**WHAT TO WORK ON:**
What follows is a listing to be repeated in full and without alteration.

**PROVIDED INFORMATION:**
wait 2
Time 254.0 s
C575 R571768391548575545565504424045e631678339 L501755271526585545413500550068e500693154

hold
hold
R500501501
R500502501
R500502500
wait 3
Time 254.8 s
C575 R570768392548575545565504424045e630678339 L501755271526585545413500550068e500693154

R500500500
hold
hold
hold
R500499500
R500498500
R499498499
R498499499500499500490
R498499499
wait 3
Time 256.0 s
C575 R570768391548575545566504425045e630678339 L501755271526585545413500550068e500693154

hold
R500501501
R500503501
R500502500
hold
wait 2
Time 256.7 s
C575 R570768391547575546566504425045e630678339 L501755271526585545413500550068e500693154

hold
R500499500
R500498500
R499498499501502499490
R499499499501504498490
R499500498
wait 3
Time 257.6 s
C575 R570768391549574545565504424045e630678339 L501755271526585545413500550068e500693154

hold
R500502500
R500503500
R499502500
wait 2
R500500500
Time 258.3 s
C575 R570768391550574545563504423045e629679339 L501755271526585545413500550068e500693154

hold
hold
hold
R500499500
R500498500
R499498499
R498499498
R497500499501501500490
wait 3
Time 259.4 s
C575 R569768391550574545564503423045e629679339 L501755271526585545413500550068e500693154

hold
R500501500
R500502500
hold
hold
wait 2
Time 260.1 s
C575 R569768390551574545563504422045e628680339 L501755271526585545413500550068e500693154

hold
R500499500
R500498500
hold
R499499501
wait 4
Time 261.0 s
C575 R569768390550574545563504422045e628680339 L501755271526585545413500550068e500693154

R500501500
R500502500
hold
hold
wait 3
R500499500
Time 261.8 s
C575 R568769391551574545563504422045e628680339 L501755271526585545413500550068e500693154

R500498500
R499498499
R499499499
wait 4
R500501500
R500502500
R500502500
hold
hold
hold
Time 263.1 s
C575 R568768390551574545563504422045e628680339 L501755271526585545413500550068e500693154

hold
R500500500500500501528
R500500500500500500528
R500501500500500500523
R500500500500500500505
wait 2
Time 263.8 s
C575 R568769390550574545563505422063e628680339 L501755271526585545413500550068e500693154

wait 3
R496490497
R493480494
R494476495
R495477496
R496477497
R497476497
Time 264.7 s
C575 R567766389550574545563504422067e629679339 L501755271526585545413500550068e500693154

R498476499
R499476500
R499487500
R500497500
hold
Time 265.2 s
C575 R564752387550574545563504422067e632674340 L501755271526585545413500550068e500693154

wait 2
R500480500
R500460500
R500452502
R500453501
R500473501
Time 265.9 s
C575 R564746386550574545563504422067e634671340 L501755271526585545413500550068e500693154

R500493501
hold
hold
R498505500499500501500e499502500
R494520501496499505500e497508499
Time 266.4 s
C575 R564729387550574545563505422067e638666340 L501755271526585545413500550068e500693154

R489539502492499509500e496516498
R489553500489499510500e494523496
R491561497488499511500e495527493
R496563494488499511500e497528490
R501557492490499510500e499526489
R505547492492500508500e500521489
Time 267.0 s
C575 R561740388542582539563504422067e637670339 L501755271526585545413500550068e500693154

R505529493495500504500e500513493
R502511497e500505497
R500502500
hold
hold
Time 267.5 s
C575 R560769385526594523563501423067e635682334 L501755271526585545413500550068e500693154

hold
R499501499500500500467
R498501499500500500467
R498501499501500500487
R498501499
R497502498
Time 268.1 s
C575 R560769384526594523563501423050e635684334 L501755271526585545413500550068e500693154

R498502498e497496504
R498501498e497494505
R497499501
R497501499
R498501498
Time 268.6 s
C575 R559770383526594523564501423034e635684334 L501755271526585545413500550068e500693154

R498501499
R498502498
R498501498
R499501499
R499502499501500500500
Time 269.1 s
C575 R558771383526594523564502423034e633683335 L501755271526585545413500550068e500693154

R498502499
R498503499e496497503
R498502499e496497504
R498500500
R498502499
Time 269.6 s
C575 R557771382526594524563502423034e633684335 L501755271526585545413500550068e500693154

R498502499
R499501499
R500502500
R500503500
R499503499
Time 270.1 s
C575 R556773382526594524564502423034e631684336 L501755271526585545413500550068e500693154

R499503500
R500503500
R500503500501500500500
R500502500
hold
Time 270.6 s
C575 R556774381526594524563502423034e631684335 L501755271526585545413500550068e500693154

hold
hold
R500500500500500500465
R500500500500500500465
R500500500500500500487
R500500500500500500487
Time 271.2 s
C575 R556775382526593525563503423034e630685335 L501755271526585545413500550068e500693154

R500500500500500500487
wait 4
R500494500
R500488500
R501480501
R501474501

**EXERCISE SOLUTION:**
wait 2
Time 254.0 s
C575 R571768391548575545565504424045e631678339 L501755271526585545413500550068e500693154

hold
hold
R500501501
R500502501
R500502500
wait 3
Time 254.8 s
C575 R570768392548575545565504424045e630678339 L501755271526585545413500550068e500693154

R500500500
hold
hold
hold
R500499500
R500498500
R499498499
R498499499500499500490
R498499499
wait 3
Time 256.0 s
C575 R570768391548575545566504425045e630678339 L501755271526585545413500550068e500693154

hold
R500501501
R500503501
R500502500
hold
wait 2
Time 256.7 s
C575 R570768391547575546566504425045e630678339 L501755271526585545413500550068e500693154

hold
R500499500
R500498500
R499498499501502499490
R499499499501504498490
R499500498
wait 3
Time 257.6 s
C575 R570768391549574545565504424045e630678339 L501755271526585545413500550068e500693154

hold
R500502500
R500503500
R499502500
wait 2
R500500500
Time 258.3 s
C575 R570768391550574545563504423045e629679339 L501755271526585545413500550068e500693154

hold
hold
hold
R500499500
R500498500
R499498499
R498499498
R497500499501501500490
wait 3
Time 259.4 s
C575 R569768391550574545564503423045e629679339 L501755271526585545413500550068e500693154

hold
R500501500
R500502500
hold
hold
wait 2
Time 260.1 s
C575 R569768390551574545563504422045e628680339 L501755271526585545413500550068e500693154

hold
R500499500
R500498500
hold
R499499501
wait 4
Time 261.0 s
C575 R569768390550574545563504422045e628680339 L501755271526585545413500550068e500693154

R500501500
R500502500
hold
hold
wait 3
R500499500
Time 261.8 s
C575 R568769391551574545563504422045e628680339 L501755271526585545413500550068e500693154

R500498500
R499498499
R499499499
wait 4
R500501500
R500502500
R500502500
hold
hold
hold
Time 263.1 s
C575 R568768390551574545563504422045e628680339 L501755271526585545413500550068e500693154

hold
R500500500500500501528
R500500500500500500528
R500501500500500500523
R500500500500500500505
wait 2
Time 263.8 s
C575 R568769390550574545563505422063e628680339 L501755271526585545413500550068e500693154

wait 3
R496490497
R493480494
R494476495
R495477496
R496477497
R497476497
Time 264.7 s
C575 R567766389550574545563504422067e629679339 L501755271526585545413500550068e500693154

R498476499
R499476500
R499487500
R500497500
hold
Time 265.2 s
C575 R564752387550574545563504422067e632674340 L501755271526585545413500550068e500693154

wait 2
R500480500
R500460500
R500452502
R500453501
R500473501
Time 265.9 s
C575 R564746386550574545563504422067e634671340 L501755271526585545413500550068e500693154

R500493501
hold
hold
R498505500499500501500e499502500
R494520501496499505500e497508499
Time 266.4 s
C575 R564729387550574545563505422067e638666340 L501755271526585545413500550068e500693154

R489539502492499509500e496516498
R489553500489499510500e494523496
R491561497488499511500e495527493
R496563494488499511500e497528490
R501557492490499510500e499526489
R505547492492500508500e500521489
Time 267.0 s
C575 R561740388542582539563504422067e637670339 L501755271526585545413500550068e500693154

R505529493495500504500e500513493
R502511497e500505497
R500502500
hold
hold
Time 267.5 s
C575 R560769385526594523563501423067e635682334 L501755271526585545413500550068e500693154

hold
R499501499500500500467
R498501499500500500467
R498501499501500500487
R498501499
R497502498
Time 268.1 s
C575 R560769384526594523563501423050e635684334 L501755271526585545413500550068e500693154

R498502498e497496504
R498501498e497494505
R497499501
R497501499
R498501498
Time 268.6 s
C575 R559770383526594523564501423034e635684334 L501755271526585545413500550068e500693154

R498501499
R498502498
R498501498
R499501499
R499502499501500500500
Time 269.1 s
C575 R558771383526594523564502423034e633683335 L501755271526585545413500550068e500693154

R498502499
R498503499e496497503
R498502499e496497504
R498500500
R498502499
Time 269.6 s
C575 R557771382526594524563502423034e633684335 L501755271526585545413500550068e500693154

R498502499
R499501499
R500502500
R500503500
R499503499
Time 270.1 s
C575 R556773382526594524564502423034e631684336 L501755271526585545413500550068e500693154

R499503500
R500503500
R500503500501500500500
R500502500
hold
Time 270.6 s
C575 R556774381526594524563502423034e631684335 L501755271526585545413500550068e500693154

hold
hold
R500500500500500500465
R500500500500500500465
R500500500500500500487
R500500500500500500487
Time 271.2 s
C575 R556775382526593525563503423034e630685335 L501755271526585545413500550068e500693154

R500500500500500500487
wait 4
R500494500
R500488500
R501480501
R501474501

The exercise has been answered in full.